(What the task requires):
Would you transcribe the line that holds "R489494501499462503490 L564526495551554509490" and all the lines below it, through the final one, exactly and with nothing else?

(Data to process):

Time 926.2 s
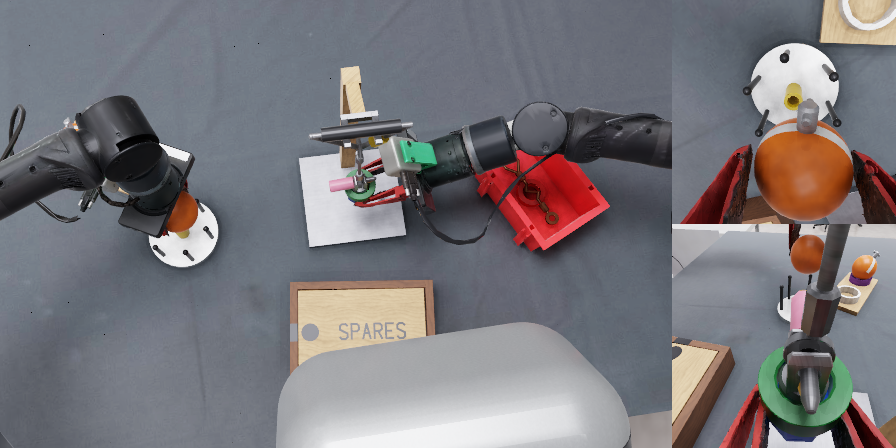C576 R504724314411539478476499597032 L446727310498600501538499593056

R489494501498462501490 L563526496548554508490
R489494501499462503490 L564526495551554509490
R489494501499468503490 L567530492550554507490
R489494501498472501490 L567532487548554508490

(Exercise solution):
R489494501499462503490 L564526495551554509490
R489494501499468503490 L567530492550554507490
R489494501498472501490 L567532487548554508490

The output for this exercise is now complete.